[macOS only] Use this skill when the user requests OCR (Optical Character Recognition), image/PDF text extraction. Uses macOS native Vision/PDFKit frameworks...
---
name: local-ocr
description: "[macOS only] Use this skill when the user requests OCR (Optical Character Recognition), image/PDF text extraction. Uses macOS native Vision/PDFKit frameworks. Triggers: '识别图片', 'OCR', '提取图片文字', '提取PDF文字', '识别PDF', 'extract text from image', 'PDF OCR'."
---
# Local OCR (macOS Only)
## Overview
⚠️ **Platform Requirement**: This skill is **macOS only**. It requires macOS 10.15+ (Catalina or later) and uses macOS native frameworks:
- **Vision framework** - For OCR text recognition
- **PDFKit framework** - For PDF processing
- **Core Graphics** - For image rendering
This skill provides OCR (Optical Character Recognition) capabilities using macOS native Vision framework. It extracts text from images and PDFs without requiring any third-party libraries or internet connection.
## Platform Requirements
⚠️ **macOS Only** - This skill cannot run on Linux, Windows, or other operating systems.
**Required:**
- macOS 10.15+ (Catalina or later)
- Vision framework (pre-installed on macOS)
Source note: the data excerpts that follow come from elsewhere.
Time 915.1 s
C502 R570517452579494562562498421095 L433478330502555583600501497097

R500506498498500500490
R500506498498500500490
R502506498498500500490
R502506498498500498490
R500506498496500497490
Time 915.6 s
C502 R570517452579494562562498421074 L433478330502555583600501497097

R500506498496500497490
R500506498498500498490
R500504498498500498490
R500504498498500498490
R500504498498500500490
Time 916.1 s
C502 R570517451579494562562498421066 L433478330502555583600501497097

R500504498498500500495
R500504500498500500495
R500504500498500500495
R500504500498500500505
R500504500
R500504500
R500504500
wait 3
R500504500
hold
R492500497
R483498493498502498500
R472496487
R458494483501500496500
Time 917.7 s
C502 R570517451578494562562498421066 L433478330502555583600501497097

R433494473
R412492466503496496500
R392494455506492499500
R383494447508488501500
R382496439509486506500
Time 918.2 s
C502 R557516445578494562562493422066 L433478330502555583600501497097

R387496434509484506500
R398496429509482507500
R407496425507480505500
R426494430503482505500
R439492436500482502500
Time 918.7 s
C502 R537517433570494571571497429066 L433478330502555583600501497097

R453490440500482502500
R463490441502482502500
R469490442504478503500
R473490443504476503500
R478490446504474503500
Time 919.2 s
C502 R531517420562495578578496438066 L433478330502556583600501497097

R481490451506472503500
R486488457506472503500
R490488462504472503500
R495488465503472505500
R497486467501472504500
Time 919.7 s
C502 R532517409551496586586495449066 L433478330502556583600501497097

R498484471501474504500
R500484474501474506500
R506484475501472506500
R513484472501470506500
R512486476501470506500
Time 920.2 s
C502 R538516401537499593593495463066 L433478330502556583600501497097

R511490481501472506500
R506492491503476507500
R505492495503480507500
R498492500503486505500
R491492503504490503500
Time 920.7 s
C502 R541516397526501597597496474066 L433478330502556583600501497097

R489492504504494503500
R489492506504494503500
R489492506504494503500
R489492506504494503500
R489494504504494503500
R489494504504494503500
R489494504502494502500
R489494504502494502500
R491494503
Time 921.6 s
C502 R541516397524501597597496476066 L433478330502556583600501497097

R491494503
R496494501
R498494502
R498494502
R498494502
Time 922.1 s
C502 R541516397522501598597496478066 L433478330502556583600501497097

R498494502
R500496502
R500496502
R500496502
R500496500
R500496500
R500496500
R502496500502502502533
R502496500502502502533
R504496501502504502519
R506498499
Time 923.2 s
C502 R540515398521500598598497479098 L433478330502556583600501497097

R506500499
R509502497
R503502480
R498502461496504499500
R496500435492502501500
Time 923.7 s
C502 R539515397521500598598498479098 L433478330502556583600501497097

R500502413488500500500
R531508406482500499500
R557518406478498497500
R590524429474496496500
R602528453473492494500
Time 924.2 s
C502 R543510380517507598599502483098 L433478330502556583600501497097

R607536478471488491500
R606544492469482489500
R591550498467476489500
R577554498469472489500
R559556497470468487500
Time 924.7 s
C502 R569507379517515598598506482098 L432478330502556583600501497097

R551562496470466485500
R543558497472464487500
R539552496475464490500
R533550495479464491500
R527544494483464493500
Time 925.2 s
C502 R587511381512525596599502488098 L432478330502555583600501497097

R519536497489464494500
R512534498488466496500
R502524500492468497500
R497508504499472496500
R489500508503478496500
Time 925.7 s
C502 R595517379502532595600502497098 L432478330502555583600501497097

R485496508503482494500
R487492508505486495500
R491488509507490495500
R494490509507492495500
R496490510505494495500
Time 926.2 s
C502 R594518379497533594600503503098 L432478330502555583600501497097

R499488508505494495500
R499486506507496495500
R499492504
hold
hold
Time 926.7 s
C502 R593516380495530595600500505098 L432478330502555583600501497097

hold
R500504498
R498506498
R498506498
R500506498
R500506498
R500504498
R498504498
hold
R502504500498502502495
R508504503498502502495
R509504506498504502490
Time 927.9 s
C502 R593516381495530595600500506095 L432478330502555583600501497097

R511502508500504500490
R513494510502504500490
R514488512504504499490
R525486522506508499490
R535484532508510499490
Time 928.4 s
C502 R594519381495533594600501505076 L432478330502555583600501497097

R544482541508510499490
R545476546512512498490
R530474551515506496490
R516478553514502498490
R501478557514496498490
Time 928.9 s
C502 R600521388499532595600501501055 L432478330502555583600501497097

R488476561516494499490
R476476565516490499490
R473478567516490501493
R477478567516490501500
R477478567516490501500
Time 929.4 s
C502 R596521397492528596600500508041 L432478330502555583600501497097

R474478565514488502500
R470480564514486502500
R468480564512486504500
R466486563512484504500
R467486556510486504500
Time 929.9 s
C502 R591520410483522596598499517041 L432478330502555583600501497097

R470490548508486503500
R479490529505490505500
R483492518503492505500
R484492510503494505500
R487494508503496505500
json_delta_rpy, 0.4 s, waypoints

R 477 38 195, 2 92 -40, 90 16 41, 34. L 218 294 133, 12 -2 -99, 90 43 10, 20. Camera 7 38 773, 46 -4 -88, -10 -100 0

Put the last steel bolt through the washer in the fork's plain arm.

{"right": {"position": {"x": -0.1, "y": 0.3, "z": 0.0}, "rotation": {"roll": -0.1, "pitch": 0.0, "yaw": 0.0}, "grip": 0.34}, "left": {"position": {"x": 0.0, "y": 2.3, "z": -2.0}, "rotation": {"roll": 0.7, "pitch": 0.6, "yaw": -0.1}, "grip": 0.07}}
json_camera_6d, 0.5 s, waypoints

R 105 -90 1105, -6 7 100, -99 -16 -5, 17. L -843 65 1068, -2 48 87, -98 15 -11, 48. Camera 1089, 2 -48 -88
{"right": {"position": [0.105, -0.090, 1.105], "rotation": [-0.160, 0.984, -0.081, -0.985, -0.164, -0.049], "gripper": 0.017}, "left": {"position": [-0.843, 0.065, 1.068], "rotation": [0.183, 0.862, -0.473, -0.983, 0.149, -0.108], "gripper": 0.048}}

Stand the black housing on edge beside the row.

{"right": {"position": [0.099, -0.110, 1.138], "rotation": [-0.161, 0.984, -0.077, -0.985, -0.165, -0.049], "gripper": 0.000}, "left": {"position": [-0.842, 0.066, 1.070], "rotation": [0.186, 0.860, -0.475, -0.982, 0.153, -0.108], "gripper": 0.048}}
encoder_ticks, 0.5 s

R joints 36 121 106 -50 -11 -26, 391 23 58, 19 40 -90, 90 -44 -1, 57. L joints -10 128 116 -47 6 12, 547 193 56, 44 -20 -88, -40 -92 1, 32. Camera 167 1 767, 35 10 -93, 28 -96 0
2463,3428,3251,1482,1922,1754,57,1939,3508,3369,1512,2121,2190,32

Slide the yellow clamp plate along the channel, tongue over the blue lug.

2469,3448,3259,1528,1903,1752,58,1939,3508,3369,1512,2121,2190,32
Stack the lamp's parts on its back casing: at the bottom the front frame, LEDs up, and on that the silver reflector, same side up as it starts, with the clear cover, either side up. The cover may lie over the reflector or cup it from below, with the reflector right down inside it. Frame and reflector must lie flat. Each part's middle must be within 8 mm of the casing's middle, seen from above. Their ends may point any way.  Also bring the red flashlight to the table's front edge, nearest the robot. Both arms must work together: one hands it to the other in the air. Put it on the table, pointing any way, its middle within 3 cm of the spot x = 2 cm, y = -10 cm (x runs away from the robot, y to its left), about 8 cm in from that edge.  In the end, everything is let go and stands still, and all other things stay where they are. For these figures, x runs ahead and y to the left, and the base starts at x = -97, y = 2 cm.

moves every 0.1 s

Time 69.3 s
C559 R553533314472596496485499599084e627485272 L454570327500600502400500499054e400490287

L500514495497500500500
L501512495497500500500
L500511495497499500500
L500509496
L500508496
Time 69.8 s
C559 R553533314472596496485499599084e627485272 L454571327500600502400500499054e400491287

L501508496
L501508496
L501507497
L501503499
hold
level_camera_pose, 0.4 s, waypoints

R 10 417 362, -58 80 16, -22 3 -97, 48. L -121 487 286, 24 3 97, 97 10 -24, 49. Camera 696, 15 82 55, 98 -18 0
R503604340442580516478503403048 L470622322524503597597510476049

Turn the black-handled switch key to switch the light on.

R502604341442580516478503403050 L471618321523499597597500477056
- PDFKit framework (pre-installed on macOS)
**Why macOS Only?**
- Uses `Vision` framework for OCR (macOS/iOS only)
- Uses `PDFKit` framework for PDF processing (macOS/iOS only)
- Uses `AppKit`/`Core Graphics` for image handling (macOS only)
## When to Use This Skill
Trigger this skill when the user:
- Requests OCR or image text extraction
- Mentions extracting text from images, screenshots, PDF files, or scanned documents
- Uses keywords like: "识别图片", "OCR", "提取文字", "提取PDF文字", "识别PDF", "extract text from image", "PDF OCR"
- Provides an image file or PDF file and asks to read or extract its content
## Core Capabilities
### 1. Text Extraction from Images
Use `scripts/ocr_vision_pro.swift` for comprehensive OCR with the following features:
- Multi-language support (Chinese, English, Japanese, Korean, and more)
- **Two output modes** (mutually exclusive):
- **Text Mode** (`-t`): Output only extracted text (default)
- **JSON Mode** (`-j`): Output complete raw info including text, position, and confidence as JSON
- Confidence scores for each detected text block
- Bounding box information (text position in image)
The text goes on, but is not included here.